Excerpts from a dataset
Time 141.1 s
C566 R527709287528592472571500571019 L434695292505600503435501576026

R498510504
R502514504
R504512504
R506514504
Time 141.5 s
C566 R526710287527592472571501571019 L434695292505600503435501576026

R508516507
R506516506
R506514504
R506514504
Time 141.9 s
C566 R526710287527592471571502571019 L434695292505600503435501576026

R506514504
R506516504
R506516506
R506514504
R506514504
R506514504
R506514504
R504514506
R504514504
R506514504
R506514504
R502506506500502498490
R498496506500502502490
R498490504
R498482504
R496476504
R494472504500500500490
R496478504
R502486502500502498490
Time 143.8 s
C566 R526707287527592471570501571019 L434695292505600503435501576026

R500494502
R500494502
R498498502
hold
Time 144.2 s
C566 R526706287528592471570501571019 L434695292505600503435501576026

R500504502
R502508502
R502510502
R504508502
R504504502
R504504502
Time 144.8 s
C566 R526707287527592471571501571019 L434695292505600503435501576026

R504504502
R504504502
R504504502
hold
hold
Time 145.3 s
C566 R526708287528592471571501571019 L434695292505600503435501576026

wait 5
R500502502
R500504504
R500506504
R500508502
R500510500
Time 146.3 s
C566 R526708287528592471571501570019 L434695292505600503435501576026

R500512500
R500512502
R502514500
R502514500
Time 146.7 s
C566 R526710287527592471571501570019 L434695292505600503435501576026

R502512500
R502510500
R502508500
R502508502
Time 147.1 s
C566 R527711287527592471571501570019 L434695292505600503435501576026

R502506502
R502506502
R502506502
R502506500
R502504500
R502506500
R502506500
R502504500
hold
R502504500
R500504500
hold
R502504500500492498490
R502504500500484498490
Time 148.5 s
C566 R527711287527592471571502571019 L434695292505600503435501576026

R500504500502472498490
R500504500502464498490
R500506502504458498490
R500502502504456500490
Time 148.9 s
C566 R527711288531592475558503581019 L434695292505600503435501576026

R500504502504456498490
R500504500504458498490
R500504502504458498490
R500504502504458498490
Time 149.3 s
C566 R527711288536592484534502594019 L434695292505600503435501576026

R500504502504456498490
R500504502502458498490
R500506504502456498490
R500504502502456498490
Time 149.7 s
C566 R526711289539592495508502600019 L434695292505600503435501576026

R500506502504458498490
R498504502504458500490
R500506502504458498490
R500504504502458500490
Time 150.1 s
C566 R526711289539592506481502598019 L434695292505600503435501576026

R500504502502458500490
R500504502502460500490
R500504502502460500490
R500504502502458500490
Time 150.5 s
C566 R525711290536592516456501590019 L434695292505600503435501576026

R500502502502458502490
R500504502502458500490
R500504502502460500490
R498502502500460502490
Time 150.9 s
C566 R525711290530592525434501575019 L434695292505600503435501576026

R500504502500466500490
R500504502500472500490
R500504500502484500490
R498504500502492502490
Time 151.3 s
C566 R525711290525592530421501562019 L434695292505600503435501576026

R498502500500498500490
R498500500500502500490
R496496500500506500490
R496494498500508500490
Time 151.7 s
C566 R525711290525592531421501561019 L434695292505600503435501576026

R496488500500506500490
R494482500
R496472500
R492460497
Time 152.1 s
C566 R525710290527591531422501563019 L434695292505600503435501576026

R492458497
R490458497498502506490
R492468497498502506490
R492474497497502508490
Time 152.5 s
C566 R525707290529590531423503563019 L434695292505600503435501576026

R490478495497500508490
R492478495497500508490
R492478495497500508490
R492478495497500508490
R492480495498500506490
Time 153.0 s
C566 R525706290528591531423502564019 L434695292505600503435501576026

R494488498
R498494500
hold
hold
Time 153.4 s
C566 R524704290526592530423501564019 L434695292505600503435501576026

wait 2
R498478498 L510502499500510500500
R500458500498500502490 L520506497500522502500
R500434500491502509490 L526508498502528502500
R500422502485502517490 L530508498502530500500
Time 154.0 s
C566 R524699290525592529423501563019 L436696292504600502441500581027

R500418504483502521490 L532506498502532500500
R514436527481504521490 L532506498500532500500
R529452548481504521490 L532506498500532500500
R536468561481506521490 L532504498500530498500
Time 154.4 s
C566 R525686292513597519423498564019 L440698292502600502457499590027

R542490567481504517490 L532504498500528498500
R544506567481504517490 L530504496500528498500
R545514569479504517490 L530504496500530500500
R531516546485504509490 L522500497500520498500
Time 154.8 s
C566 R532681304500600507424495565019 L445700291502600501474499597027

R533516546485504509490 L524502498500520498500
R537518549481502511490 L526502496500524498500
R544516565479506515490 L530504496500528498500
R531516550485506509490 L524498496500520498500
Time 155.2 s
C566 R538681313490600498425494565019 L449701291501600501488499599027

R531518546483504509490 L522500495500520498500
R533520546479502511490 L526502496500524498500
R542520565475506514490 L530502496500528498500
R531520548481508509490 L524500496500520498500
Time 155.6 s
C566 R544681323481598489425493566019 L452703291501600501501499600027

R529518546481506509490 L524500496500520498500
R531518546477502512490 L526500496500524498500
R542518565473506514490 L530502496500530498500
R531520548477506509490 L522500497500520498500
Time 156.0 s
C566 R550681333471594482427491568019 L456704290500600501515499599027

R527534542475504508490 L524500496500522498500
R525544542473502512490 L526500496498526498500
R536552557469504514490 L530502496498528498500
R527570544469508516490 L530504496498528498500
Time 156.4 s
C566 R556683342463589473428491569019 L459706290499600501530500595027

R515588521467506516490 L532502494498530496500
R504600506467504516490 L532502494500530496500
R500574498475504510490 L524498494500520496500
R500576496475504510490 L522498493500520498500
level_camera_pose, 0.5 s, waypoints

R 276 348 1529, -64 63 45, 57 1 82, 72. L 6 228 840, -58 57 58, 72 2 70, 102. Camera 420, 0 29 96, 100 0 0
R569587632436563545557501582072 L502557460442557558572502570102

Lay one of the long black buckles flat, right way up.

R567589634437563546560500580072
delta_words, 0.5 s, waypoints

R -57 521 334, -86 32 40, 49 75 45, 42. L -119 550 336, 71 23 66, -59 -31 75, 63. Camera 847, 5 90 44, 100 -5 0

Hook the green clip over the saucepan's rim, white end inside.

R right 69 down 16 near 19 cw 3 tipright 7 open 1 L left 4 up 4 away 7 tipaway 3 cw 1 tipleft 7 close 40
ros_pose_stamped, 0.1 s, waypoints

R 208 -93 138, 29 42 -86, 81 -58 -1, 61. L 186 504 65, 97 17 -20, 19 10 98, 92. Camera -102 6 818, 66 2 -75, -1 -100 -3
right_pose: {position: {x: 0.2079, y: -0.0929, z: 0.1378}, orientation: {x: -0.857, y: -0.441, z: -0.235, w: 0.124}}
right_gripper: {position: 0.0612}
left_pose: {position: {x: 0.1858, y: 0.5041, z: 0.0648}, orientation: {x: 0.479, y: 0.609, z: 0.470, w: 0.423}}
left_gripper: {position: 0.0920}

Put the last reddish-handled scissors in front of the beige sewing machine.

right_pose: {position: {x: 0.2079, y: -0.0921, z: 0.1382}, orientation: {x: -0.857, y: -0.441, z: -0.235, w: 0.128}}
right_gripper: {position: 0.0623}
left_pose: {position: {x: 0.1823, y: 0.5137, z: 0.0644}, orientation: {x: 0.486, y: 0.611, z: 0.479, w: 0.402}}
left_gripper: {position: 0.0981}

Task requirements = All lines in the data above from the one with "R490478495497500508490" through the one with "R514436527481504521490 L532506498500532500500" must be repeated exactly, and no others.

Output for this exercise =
R490478495497500508490
R492478495497500508490
R492478495497500508490
R492478495497500508490
R492480495498500506490
Time 153.0 s
C566 R525706290528591531423502564019 L434695292505600503435501576026

R494488498
R498494500
hold
hold
Time 153.4 s
C566 R524704290526592530423501564019 L434695292505600503435501576026

wait 2
R498478498 L510502499500510500500
R500458500498500502490 L520506497500522502500
R500434500491502509490 L526508498502528502500
R500422502485502517490 L530508498502530500500
Time 154.0 s
C566 R524699290525592529423501563019 L436696292504600502441500581027

R500418504483502521490 L532506498502532500500
R514436527481504521490 L532506498500532500500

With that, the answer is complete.